Our guidance for '07 is 29% to 31%, and what we're suggesting is when people look at that they are saying okay, it's relatively flat, why? If you look at the margin of the land business in 2006, it was 19%, so the comment is land is becoming a much greater piece of the business and we would expect to have improvements in land margins at a rate better than 2006. And I think what we're, the component and the ONGC component is, although -- if you took ONGC out we would expect land margins to improve even better, because although the margins at ONGC are good and better than the '06 land margin rates, they are not our overall target land systems margin rates. Does that help?
- Analyst
Yes, it does. It's very helpful indeed, actually, and just one quick follow-up question. Maybe it's unfair to ask you guys and I know you would never comment on your competitors. But do you get any feeling looking at your major competitor in equipment, do you get any feeling that there's any echos, or reverberations through them from what's happening from their ultimate parents.
- President, CEO
I don't know. Obviously, we have a lot of respect for our competitor. They are a good company. They have good products. We're playing catch up on the sort of the land based systems. I think there's a certain advantage we have in the sense of, on the analog part of the business is their mainstream business ,which they have a very high market share.

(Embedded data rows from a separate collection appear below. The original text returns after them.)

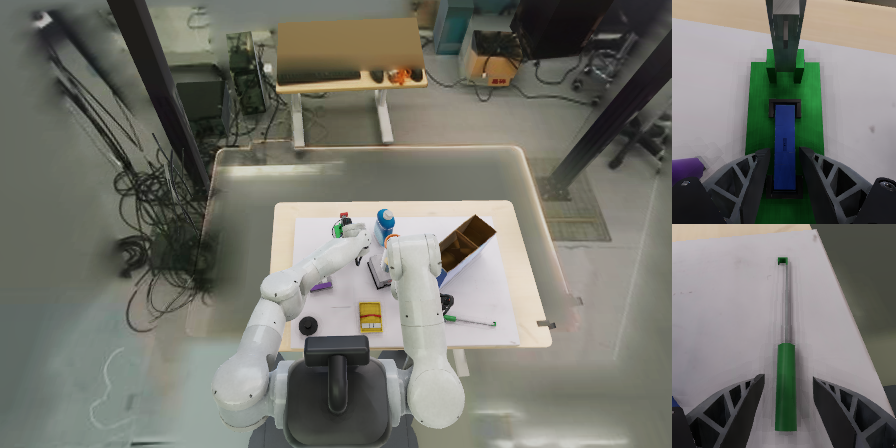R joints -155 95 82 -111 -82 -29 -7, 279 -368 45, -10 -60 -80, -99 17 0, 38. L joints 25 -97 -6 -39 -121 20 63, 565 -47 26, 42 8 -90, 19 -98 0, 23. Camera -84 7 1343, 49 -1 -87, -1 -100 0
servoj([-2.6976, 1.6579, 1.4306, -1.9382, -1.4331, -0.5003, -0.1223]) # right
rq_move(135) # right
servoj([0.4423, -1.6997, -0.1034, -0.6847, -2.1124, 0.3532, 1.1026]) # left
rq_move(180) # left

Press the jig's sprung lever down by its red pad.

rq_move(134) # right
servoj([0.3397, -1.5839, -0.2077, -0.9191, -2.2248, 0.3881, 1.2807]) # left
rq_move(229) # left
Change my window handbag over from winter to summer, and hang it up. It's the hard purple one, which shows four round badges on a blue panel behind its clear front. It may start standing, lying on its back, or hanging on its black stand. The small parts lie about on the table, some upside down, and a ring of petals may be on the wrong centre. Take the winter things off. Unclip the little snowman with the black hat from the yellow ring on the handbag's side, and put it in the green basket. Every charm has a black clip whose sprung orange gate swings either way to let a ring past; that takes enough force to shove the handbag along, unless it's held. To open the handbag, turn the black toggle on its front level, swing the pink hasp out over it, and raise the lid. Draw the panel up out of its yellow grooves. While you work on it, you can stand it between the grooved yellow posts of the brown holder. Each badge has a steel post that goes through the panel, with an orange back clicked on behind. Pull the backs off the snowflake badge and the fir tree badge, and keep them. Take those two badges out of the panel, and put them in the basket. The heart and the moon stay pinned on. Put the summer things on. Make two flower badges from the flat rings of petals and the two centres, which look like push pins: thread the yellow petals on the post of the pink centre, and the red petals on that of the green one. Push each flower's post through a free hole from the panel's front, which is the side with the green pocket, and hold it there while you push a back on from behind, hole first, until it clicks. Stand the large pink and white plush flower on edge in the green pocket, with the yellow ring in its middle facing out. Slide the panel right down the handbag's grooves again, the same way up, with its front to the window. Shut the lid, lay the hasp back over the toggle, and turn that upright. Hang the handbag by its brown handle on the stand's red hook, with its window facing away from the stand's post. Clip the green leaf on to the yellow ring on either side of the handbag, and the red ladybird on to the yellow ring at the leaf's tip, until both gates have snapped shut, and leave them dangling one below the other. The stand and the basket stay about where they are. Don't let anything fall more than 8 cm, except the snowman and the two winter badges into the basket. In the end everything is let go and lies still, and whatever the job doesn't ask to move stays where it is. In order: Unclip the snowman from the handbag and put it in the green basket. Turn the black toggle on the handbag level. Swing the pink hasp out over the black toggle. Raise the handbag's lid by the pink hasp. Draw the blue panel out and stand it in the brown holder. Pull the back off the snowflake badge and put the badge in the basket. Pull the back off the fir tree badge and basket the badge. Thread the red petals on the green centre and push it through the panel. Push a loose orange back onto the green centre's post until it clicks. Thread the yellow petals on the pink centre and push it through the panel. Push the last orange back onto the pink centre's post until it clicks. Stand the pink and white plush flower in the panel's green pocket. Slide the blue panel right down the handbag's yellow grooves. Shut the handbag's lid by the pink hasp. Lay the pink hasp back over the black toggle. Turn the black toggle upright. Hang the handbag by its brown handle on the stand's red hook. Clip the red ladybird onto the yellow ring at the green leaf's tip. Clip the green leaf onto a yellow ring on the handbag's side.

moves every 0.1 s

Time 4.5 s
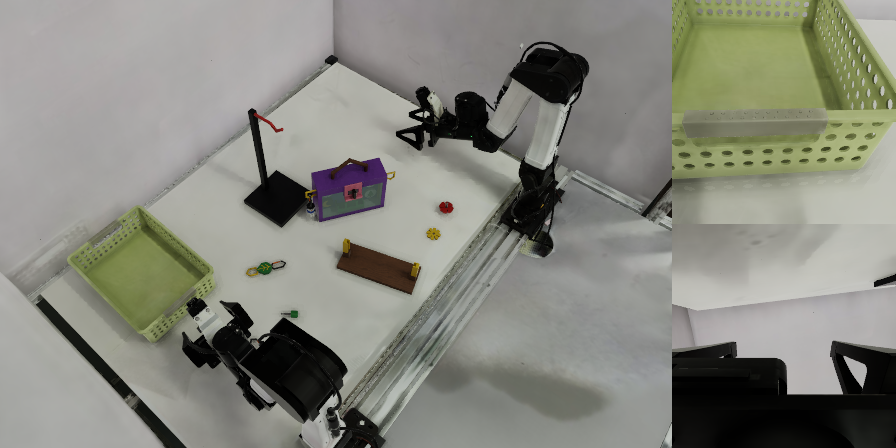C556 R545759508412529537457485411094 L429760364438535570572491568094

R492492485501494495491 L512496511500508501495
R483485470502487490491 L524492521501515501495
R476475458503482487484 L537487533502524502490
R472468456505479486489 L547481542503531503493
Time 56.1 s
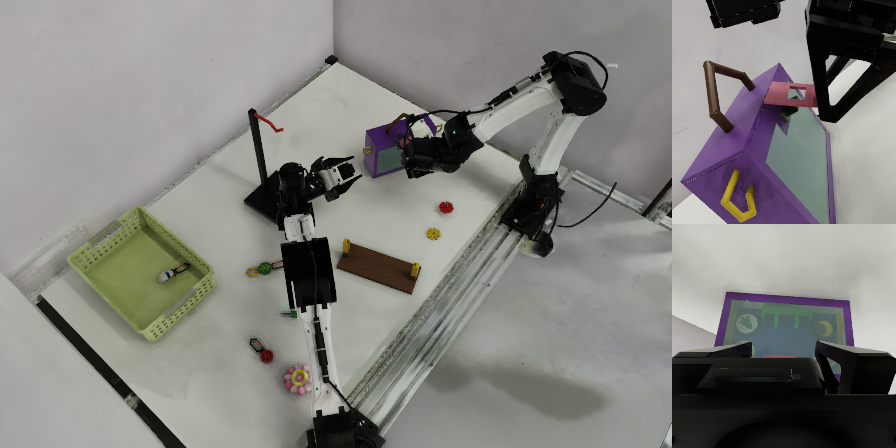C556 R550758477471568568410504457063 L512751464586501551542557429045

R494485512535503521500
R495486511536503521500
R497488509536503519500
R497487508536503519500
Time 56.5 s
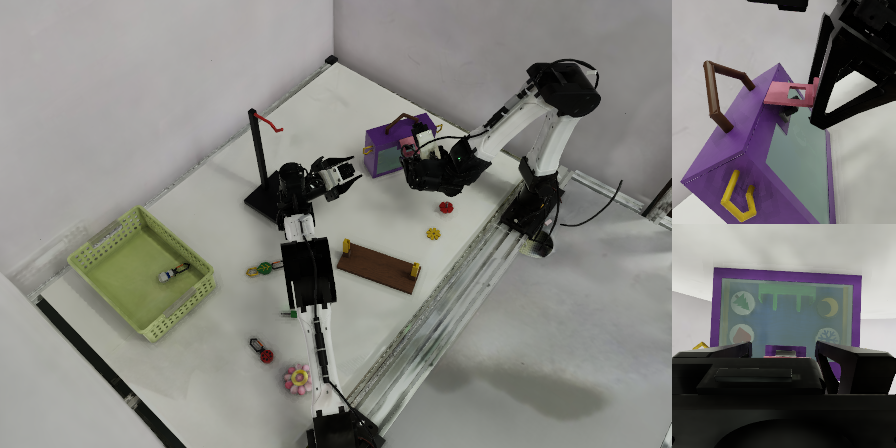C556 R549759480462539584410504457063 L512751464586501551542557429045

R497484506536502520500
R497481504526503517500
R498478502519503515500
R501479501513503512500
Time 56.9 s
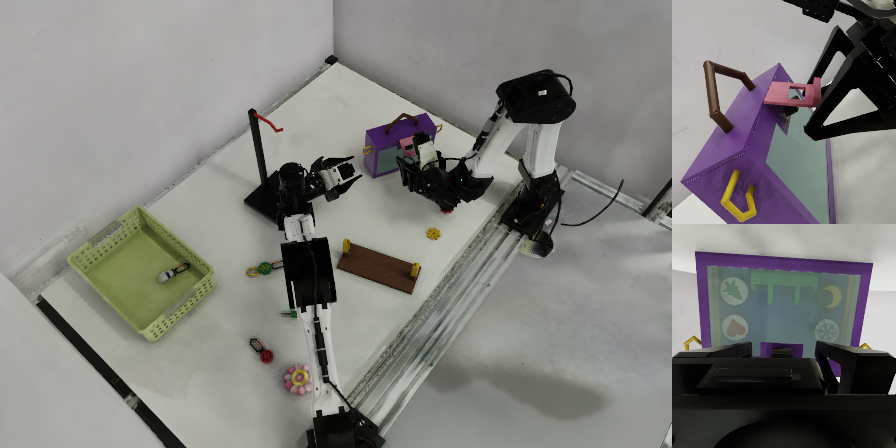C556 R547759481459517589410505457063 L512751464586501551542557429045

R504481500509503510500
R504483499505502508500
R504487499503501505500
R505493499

We don't have to claw back a lot of market share to be a big thing for us. I think that -- if you just look at how markets normally work, if you have a large share, it's not real good idea to try to be too aggressive on price, or you upset your whole market and nor do we.

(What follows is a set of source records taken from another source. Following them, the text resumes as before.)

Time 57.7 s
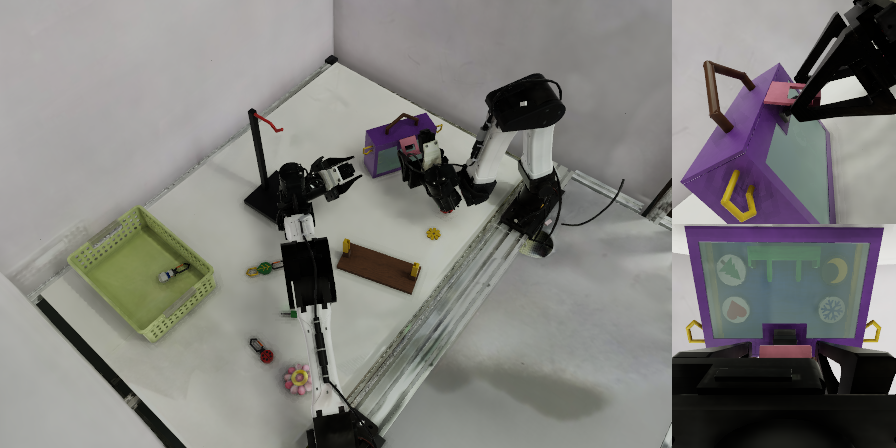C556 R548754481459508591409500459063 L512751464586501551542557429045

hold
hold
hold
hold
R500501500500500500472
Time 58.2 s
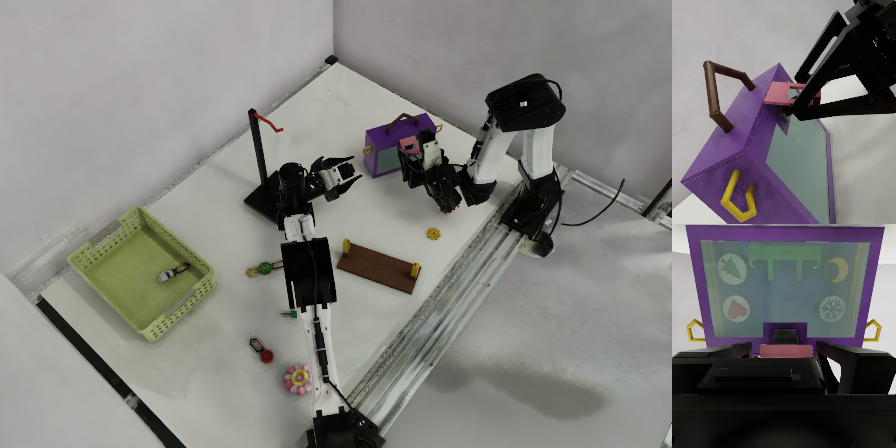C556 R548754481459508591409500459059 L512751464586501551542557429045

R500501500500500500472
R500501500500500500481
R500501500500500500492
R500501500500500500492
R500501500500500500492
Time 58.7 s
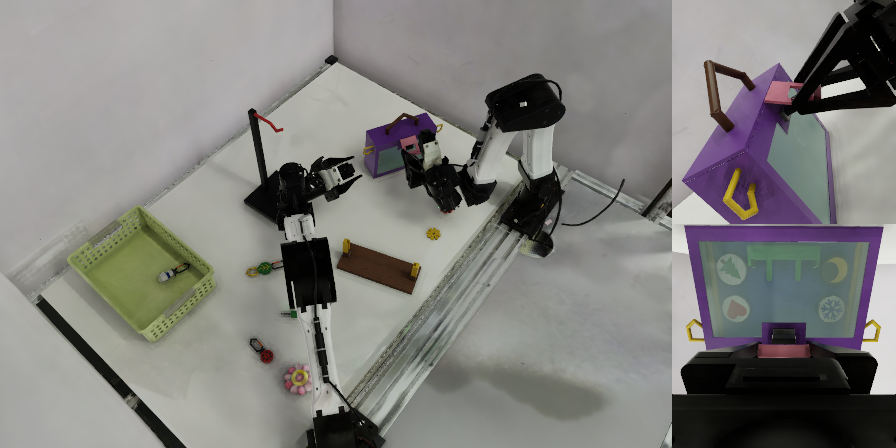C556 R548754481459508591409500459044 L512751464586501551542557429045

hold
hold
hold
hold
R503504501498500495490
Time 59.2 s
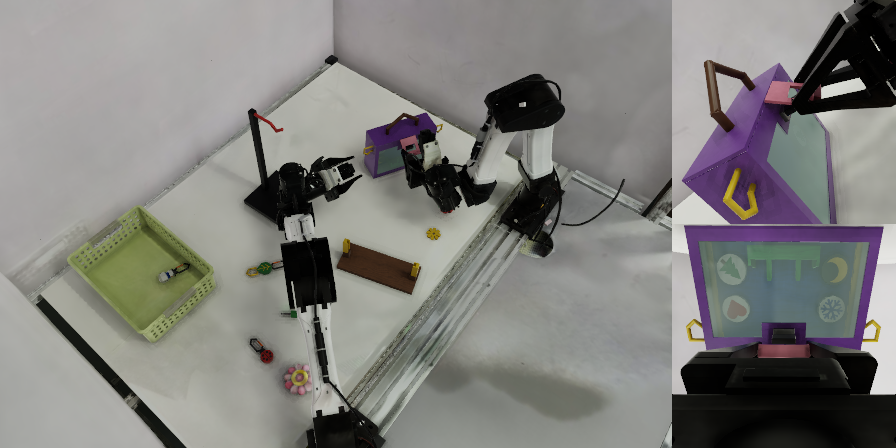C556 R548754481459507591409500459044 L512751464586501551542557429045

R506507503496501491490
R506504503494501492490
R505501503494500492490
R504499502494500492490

We basically want to compete on value, quality, performance of our systems. We do believe that as we improve the quality of our systems and get more competitive with the system, it's just natural that there's a penned up -- we do know there's a penned up demand out there of people wanting to have more choice, and I'm talking about in the mainstream analog system. So I think on that side of the business, if we execute on our plan and we're smart about the way we do our deals, we ought to have sort of the analog, cable systems improving with better margins.
At the same time, I think where we'll really be able to help our land margins is on the front end of the curve once we get into the commercialization, higher volumes on FireFly, we'll have -- we should with the value that we're delivering to market there is where we can start really making a breakthrough on margins and land. So I think we'll see margins slowly improve just because of improvements on the base systems, and then they should improve -- they should increase even more probably out towards the end of this year and certainly in '08 where when we start getting more of the percent of the total in FireFly.
- Analyst
Thanks a lot, guys.
- President, CEO
Yes.
Operator
Thank you. Your next question is a follow up from George Gaspar, please go ahead.
- Analyst
Yes, just an additional question on your guidance for the year. And can you zero in any further on the first quarter here as to what that might look like on a relative basis? I know that you're suggesting that the year is going to be second half back loaded, so to speak, and --
- President, CEO
George, we really don't give -- we try to give people a sense of the shape, but if we drill down on the quarter we might as well start giving quarterly guidance, and we know we're not very good at that because our business is just lumpy. So we probably won't give you anymore than what we have given you.
- Analyst
Okay, thank you.
Operator
Thank you. And, management, there are no further questions. I'll turn it back to you for any concluding comments you two might have.
- President, CEO
Okay, well, thank you for taking the time to attend the conference, and I look forward to talking to you during our first quarter earnings call, not that far off. Thanks.
Operator
Thank you. Ladies and Gentlemen, that will conclude today's teleconference. We do thank you for your participation and at this time you may disconnect.